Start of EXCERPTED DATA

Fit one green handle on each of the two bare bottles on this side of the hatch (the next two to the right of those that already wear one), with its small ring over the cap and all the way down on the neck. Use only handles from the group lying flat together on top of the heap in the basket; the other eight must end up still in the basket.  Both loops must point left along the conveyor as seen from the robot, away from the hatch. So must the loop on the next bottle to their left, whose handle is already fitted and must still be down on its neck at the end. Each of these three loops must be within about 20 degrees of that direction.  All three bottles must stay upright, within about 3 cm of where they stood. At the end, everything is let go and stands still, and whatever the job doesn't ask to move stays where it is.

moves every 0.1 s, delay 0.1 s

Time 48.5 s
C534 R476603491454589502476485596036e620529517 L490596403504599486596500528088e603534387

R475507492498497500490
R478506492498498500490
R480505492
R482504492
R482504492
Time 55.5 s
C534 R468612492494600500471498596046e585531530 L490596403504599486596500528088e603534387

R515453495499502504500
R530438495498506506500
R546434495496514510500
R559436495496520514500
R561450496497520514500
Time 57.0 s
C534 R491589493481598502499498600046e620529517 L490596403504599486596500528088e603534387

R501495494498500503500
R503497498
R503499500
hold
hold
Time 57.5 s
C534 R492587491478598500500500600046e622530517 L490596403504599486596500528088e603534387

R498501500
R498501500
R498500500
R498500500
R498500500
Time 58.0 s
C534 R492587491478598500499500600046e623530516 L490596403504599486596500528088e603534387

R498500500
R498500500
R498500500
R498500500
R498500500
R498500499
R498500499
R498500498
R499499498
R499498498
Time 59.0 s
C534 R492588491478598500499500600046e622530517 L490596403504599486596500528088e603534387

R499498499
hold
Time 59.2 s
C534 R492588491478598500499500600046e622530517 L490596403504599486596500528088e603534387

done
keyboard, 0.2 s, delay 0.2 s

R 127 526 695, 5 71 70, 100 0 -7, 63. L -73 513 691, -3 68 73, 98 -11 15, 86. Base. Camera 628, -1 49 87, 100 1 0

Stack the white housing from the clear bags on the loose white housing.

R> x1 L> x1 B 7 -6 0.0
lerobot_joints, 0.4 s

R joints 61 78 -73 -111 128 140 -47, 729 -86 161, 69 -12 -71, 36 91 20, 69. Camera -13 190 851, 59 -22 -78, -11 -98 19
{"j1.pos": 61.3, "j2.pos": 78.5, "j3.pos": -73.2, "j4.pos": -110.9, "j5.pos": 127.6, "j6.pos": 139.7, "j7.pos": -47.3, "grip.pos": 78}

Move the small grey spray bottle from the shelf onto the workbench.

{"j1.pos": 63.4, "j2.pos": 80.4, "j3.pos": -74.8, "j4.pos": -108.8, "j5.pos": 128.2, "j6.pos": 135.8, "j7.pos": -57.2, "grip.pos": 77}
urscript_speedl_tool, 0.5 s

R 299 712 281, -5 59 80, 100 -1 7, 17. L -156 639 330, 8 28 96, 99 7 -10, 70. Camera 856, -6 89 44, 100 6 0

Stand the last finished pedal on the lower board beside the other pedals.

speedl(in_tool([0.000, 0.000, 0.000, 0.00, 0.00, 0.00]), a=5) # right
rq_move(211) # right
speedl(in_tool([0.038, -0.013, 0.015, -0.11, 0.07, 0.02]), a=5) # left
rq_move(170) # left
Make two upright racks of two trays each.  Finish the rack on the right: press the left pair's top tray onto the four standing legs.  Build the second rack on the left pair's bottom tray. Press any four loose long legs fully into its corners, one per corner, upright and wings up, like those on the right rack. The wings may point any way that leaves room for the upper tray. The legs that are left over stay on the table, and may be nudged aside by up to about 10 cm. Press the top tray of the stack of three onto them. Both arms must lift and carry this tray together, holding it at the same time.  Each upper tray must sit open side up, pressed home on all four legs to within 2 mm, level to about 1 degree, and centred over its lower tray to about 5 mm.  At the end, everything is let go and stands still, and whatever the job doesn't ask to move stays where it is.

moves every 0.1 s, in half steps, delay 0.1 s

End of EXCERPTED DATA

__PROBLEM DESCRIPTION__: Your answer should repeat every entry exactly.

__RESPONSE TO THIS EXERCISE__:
Fit one green handle on each of the two bare bottles on this side of the hatch (the next two to the right of those that already wear one), with its small ring over the cap and all the way down on the neck. Use only handles from the group lying flat together on top of the heap in the basket; the other eight must end up still in the basket.  Both loops must point left along the conveyor as seen from the robot, away from the hatch. So must the loop on the next bottle to their left, whose handle is already fitted and must still be down on its neck at the end. Each of these three loops must be within about 20 degrees of that direction.  All three bottles must stay upright, within about 3 cm of where they stood. At the end, everything is let go and stands still, and whatever the job doesn't ask to move stays where it is.

moves every 0.1 s, delay 0.1 s

Time 48.5 s
C534 R476603491454589502476485596036e620529517 L490596403504599486596500528088e603534387

R475507492498497500490
R478506492498498500490
R480505492
R482504492
R482504492
Time 55.5 s
C534 R468612492494600500471498596046e585531530 L490596403504599486596500528088e603534387

R515453495499502504500
R530438495498506506500
R546434495496514510500
R559436495496520514500
R561450496497520514500
Time 57.0 s
C534 R491589493481598502499498600046e620529517 L490596403504599486596500528088e603534387

R501495494498500503500
R503497498
R503499500
hold
hold
Time 57.5 s
C534 R492587491478598500500500600046e622530517 L490596403504599486596500528088e603534387

R498501500
R498501500
R498500500
R498500500
R498500500
Time 58.0 s
C534 R492587491478598500499500600046e623530516 L490596403504599486596500528088e603534387

R498500500
R498500500
R498500500
R498500500
R498500500
R498500499
R498500499
R498500498
R499499498
R499498498
Time 59.0 s
C534 R492588491478598500499500600046e622530517 L490596403504599486596500528088e603534387

R499498499
hold
Time 59.2 s
C534 R492588491478598500499500600046e622530517 L490596403504599486596500528088e603534387

done
keyboard, 0.2 s, delay 0.2 s

R 127 526 695, 5 71 70, 100 0 -7, 63. L -73 513 691, -3 68 73, 98 -11 15, 86. Base. Camera 628, -1 49 87, 100 1 0

Stack the white housing from the clear bags on the loose white housing.

R> x1 L> x1 B 7 -6 0.0
lerobot_joints, 0.4 s

R joints 61 78 -73 -111 128 140 -47, 729 -86 161, 69 -12 -71, 36 91 20, 69. Camera -13 190 851, 59 -22 -78, -11 -98 19
{"j1.pos": 61.3, "j2.pos": 78.5, "j3.pos": -73.2, "j4.pos": -110.9, "j5.pos": 127.6, "j6.pos": 139.7, "j7.pos": -47.3, "grip.pos": 78}

Move the small grey spray bottle from the shelf onto the workbench.

{"j1.pos": 63.4, "j2.pos": 80.4, "j3.pos": -74.8, "j4.pos": -108.8, "j5.pos": 128.2, "j6.pos": 135.8, "j7.pos": -57.2, "grip.pos": 77}
urscript_speedl_tool, 0.5 s

R 299 712 281, -5 59 80, 100 -1 7, 17. L -156 639 330, 8 28 96, 99 7 -10, 70. Camera 856, -6 89 44, 100 6 0

Stand the last finished pedal on the lower board beside the other pedals.

speedl(in_tool([0.000, 0.000, 0.000, 0.00, 0.00, 0.00]), a=5) # right
rq_move(211) # right
speedl(in_tool([0.038, -0.013, 0.015, -0.11, 0.07, 0.02]), a=5) # left
rq_move(170) # left
Make two upright racks of two trays each.  Finish the rack on the right: press the left pair's top tray onto the four standing legs.  Build the second rack on the left pair's bottom tray. Press any four loose long legs fully into its corners, one per corner, upright and wings up, like those on the right rack. The wings may point any way that leaves room for the upper tray. The legs that are left over stay on the table, and may be nudged aside by up to about 10 cm. Press the top tray of the stack of three onto them. Both arms must lift and carry this tray together, holding it at the same time.  Each upper tray must sit open side up, pressed home on all four legs to within 2 mm, level to about 1 degree, and centred over its lower tray to about 5 mm.  At the end, everything is let go and stands still, and whatever the job doesn't ask to move stays where it is.

moves every 0.1 s, in half steps, delay 0.1 s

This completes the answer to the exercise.